Virginia later spent time in New Orleans, Louisiana training to be a nurse anesthetist. In 1950, Virginia married car salesman Roger Clinton Sr., the father of her younger son, Roger Clinton Jr. Roger Sr. was an alcoholic and was physically and mentally abusive to Virginia and her boys. He did not adopt Bill, but Bill took his surname legally in 1962. He told his mother that it would be easier if they all had the same last name. Roger Sr. and Virginia divorced in 1962 but remarried each other a few months later.

==Last years==
Following Roger's death from cancer in 1967, Virginia Clinton married hairdresser Jeff Dwire in 1969; he subsequently died of complications of diabetes in 1974. On January 17, 1982, she married Richard Kelley (1915–2007), an executive at a food distribution brokerage firm. Their marriage lasted until her death on January 6, 1994, from complications of breast cancer, at the age of 70, at her home in Hot Springs, Arkansas. She died just less than a year after her son became the 42nd president of the United States on January 20, 1993. She is buried alongside her first husband William Jefferson Blythe Jr. at Rose Hill Cemetery in Hope, Arkansas.

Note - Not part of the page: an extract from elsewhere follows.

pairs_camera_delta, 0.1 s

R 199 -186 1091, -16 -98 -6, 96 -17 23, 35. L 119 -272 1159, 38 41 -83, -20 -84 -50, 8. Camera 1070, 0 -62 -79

Before her death, she was interviewed by Connie Chung and spoke about both of her sons. She was also extremely close to performer Barbra Streisand, who described her as "like the mother I've always dreamed of."

In 1998, Bill Clinton recounted that his mother, along with his wife Hillary Clinton and John Lewis, was one of the earliest supporters for his initial presidential campaign.